How in the world can investors consistently return portfolios that beat the S&P 500 year after year? Is it even possible?
Contrary to the few men in history that have beat the S&P (yes, Warren Buffett and Berkshire Hathaway have absorbed bigger losses than the S&P), Eugene Fama from the University of Chicago developed the efficient market hypothesis back in 1969 stating that markets are “informationally efficient”. How so? In the hypothetical situation that insider trading doesn’t exist, information will reach each investor at the same time, thus giving no one the upper hand in making the most coherent investment decisions. As a byproduct of this market behavior, investors will not be able to return profits (or losses) that exceed the market’s average returns. Again, this theory lies on the underlying fact that the market is (1) running on a risk-adjusted basis and (2) information is received to all parties at the same exact time.
Did you know that price action indicator trading strategies are one of the most commonly used methods in today’s financial market? Whether you are a short-term or long-term trader, analysing the price of a security is perhaps one of the simplest, yet also the most powerful, ways to gain an edge in the market.
So why don’t markets function like this? Keep in mind there are several fallacies today that explain why the market can never behave like this.
An installed principle in Fama’s hypothesis is that traders may overcompensate the information they receive and make irrational decisions. As theoretical as the hypothesis is, the theory is further construed with greater reliance on the psychology of the human mind, stating that factors like overconfidence and false grips on reality result in inefficiencies of traders as a whole entity. But, in the grand scheme of things, the market is always correct. Assuming that all people’s behaviors follow a normal distribution pattern (little to no investors steer away from the majority and make their own decisions against the power of the information provided), the three stipulations to the market state why the investing world runs the way it does.

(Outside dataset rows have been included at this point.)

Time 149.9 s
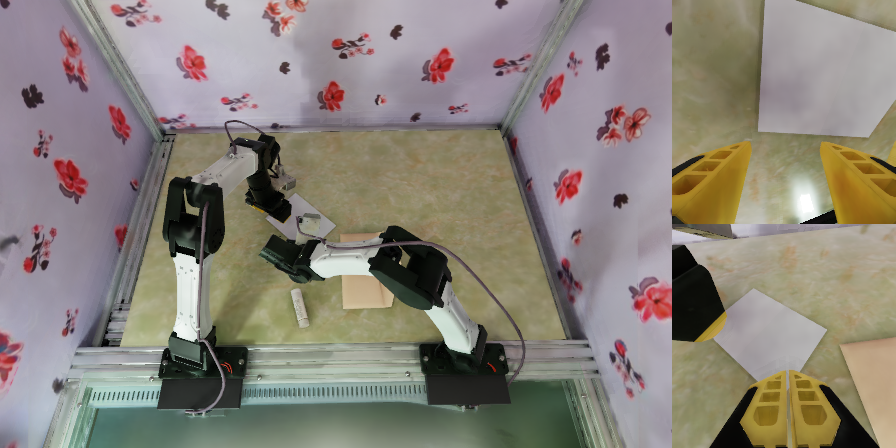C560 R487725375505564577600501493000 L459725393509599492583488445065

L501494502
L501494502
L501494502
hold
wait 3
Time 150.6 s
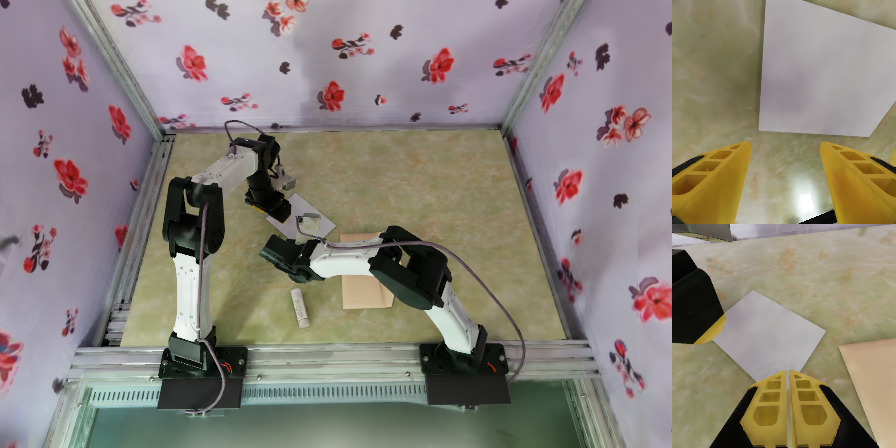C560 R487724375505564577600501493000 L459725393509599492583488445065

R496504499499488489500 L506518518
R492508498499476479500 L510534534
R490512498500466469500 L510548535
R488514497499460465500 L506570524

Aspects of behavioral finance and cognition biases help detail why there are always winners in investing, and why there are always losers in investing.
Weak-form efficiency: Future prices cannot be determined by past prices or past behavior of an investment. The only cure can come from fundamental analysis, which includes viewing the business models, financial statements, and economic moats of the entity being examined. The underlying theme stresses the importance of qualitative analysis as any hopes of (potentially) beating the market consistently. Contrary to quantitative and technical analysis (examining graphs), prices will randomly fluctuate in the absence of “fundamental information”. However, inconsistencies exist in this theory that have been able to model and closely emulate the non-random walk, or movement, of prices amongst investments. Research and the models done to disprove the weak-form efficiency can be found through scholarly research and a quick Google search.
Semi-strong-form efficiency: Markets tend to react with super-efficiency, adjusting prices to fundamental news instantaneously. Then, for example, why do stock prices after-hours move in the event of earnings reports made earlier during the trading day? Fama blames bias and irrational behavior done by investors to undercompensate or overcompensate the prices and actual valuation of the pricing of the stock. Inefficiencies, thus, can be capitalized by “smart” individuals that can make the correct investment decision until prices reach equilibrium, or where it should rightfully stand as its price. Inconsistencies like these create winner and losers in the world of investing.
Strong-form efficiency: All information, public or private, is rightfully displayed to the public and all share prices are reflections of this information. In the real world, there is private information that is not leaked to the public, disproving this hypothesis. Insider trading is protected against the law, making the access to all information essentially heterogeneous. The strong-form efficiency stipulation guarantees that this cannot exist in the real world, but goes to prove that some money managers will make normal returns and some will outperform the market.
All in all, why learn this hypothesis? Eugene Fama’s thesis represents the core of behavioral economics that tracks the psychology and behavior of people and the markets we live in. The knowledge to know why our market runs as efficiently as it does can help economists compare behavior and the effects of macro- and micro-decisions to markets and their results. And that is the reason we study economics into the grand scheme of investing.